Executing queue with cron-job

A "cron-job" refers to a script that runs on the server with time intervals.

For this to become reality you must ideally have a cron-job set up. This assumes you are running on Unix architecture of some sort. The crontab is often edited by crontab -e and you should insert a line like this:

* * * * * vendor/bin/typo3 crawler:buildQueue <startpage> <configurationKeys> > /dev/null

This will run the script every minute. You should try to run the script on the command line first to make sure it runs without any errors. If it doesn't output anything it was successful.

You will need to have a user called "_cli_" and you must have PHP installed as a CGI script as well in /usr/bin/.

The user "_cli_" is created by the framework on demand if it does not exist at the first command line call.

Make sure that the user "_cli_" has admin-rights.

In the CLI status menu of the Site Crawler info module you can see the status:

Status page in the backend

Status page in the backend

This is how it looks just after you ran the script. (You can also see the full path to the script in the bottom - this is the path to the script as you should use it on the command line / in the crontab)

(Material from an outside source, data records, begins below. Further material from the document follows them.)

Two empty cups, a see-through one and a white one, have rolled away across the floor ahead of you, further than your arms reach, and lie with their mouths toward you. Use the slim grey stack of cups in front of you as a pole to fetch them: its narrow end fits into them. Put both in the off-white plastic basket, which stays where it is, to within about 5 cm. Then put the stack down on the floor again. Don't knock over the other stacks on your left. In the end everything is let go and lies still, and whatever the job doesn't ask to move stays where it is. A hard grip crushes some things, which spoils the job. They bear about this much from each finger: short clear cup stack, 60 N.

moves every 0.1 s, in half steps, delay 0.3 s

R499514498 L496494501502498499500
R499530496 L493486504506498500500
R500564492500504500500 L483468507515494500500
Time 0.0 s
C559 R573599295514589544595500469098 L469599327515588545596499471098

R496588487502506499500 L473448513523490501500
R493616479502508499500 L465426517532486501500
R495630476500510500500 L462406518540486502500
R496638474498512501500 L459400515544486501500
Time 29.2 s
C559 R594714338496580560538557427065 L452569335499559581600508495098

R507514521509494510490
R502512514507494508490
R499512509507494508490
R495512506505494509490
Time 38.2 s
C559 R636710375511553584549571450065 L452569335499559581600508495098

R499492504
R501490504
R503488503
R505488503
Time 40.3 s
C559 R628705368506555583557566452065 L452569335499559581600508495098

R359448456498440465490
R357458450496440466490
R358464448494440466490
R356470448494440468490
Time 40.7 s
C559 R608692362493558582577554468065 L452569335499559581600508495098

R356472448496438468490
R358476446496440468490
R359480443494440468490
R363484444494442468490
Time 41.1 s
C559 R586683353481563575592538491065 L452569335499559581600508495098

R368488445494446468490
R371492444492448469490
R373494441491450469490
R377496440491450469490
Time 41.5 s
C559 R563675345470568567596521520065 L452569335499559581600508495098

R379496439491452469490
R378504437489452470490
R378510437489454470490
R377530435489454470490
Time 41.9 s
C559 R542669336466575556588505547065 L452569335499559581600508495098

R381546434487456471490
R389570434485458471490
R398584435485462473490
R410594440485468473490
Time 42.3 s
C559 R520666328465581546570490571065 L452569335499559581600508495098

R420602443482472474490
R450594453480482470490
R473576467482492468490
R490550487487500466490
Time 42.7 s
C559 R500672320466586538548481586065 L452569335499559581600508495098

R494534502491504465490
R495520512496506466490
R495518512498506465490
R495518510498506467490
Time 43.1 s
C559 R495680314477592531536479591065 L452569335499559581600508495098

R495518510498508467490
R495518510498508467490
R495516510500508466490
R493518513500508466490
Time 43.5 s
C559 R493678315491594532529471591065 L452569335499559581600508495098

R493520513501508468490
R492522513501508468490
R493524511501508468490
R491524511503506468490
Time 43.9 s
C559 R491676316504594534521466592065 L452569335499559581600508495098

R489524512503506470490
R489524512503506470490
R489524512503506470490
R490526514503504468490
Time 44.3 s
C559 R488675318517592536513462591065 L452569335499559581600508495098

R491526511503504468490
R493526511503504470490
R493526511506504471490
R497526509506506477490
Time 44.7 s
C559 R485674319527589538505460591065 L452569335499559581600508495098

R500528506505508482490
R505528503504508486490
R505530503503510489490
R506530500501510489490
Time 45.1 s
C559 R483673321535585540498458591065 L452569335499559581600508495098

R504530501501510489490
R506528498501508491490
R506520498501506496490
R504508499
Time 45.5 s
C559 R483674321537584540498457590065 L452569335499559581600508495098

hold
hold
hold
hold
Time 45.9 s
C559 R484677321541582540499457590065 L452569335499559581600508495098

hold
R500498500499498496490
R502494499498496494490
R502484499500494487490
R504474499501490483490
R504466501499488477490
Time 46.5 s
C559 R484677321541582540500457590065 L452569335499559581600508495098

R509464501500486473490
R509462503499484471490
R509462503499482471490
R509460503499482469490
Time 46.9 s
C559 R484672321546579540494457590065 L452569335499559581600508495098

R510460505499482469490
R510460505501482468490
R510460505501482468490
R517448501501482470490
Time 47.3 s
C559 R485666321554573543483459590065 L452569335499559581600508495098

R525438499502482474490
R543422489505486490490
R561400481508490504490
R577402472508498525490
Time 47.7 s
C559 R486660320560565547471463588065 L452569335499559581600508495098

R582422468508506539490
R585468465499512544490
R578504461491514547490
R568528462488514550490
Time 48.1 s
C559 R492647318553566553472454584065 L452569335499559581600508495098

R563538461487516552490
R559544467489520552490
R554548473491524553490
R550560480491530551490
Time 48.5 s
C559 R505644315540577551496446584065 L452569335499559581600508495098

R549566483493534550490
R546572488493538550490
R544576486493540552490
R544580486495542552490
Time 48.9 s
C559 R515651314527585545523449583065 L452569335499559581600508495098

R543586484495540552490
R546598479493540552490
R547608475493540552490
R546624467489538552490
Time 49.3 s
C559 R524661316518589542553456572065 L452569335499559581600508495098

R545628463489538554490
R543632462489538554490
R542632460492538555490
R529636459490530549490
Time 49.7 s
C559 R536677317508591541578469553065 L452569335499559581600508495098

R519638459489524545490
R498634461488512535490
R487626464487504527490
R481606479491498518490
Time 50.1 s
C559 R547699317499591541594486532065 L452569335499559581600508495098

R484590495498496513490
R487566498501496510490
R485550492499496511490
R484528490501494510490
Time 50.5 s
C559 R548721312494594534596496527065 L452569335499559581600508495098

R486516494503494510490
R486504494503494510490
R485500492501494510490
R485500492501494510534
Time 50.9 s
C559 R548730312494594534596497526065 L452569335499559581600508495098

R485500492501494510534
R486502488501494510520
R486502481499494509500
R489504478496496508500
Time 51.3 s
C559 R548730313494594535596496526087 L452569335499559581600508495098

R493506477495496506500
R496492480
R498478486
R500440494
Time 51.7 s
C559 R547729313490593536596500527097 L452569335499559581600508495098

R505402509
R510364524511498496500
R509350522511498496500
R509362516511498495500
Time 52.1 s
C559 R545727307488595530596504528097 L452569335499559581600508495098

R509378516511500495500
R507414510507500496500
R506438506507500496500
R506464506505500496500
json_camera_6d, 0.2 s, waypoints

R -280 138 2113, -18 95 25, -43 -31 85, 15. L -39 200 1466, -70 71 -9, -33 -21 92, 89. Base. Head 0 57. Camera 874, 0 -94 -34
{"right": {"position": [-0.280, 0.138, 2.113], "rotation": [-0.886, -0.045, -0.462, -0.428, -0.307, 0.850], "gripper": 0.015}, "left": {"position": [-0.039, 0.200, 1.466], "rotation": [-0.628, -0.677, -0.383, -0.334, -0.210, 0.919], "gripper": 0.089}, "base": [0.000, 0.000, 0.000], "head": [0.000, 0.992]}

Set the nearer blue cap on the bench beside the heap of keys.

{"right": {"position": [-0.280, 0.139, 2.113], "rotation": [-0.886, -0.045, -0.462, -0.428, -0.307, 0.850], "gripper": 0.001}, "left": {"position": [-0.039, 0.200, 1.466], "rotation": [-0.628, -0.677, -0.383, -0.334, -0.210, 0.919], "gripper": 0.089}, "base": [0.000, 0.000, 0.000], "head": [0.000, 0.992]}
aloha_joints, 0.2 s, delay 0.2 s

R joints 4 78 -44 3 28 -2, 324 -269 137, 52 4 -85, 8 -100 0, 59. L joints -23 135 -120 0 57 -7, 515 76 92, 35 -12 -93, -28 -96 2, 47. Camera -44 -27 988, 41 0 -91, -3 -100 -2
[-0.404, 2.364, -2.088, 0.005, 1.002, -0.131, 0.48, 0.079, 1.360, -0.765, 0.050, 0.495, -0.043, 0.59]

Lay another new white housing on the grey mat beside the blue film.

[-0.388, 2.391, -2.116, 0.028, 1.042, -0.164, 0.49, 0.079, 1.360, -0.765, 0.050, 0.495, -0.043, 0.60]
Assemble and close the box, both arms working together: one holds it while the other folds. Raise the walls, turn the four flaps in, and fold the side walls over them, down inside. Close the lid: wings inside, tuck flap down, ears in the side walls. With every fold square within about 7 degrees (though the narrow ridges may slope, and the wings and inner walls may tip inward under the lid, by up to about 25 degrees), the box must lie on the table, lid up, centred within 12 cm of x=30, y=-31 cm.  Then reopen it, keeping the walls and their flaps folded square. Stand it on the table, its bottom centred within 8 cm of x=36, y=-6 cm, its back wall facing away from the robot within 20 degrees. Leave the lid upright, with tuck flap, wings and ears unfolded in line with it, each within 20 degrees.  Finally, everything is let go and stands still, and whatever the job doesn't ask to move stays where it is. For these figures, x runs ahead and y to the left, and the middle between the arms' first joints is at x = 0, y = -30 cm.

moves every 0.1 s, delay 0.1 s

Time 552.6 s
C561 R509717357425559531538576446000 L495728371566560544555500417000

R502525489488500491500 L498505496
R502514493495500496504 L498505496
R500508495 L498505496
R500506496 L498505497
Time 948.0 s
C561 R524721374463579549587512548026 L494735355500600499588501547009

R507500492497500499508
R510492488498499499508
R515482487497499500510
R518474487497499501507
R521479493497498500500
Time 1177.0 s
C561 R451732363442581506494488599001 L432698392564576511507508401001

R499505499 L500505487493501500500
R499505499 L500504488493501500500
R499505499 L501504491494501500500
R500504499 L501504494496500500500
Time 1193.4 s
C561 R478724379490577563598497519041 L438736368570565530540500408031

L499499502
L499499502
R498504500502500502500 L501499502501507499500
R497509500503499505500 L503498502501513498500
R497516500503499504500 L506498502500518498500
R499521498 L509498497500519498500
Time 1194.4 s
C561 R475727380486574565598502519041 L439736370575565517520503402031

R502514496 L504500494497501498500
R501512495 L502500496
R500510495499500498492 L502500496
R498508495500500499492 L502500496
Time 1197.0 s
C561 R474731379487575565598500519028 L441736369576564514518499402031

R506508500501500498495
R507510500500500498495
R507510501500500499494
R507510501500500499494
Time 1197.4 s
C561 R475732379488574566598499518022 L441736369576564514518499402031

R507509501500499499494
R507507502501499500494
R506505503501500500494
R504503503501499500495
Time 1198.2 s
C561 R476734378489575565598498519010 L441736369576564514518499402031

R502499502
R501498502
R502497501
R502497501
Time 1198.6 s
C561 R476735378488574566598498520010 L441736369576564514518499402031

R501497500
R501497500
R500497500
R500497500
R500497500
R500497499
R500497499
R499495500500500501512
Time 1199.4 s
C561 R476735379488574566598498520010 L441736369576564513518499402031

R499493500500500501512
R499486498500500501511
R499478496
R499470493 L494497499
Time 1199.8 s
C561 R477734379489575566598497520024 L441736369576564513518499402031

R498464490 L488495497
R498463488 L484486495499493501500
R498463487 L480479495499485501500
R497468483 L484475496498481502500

If the cron-script stalls there is a default delay of 1 hour before a new process will announce the old one dead and run a new one. If a cron-script takes more than 1 minute and thereby overlaps the next process, the next process will NOT start if it sees that the "lock- file" exists (unless that hour has passed).

The reason why it works like this is to make sure that overlapping calls to the crawler CLI script will not run parallel processes. So the second call will just exit if it finds in the status file that the process is already running. But of course a crashed script will fail to set the status to "end" and hence this situation can occur.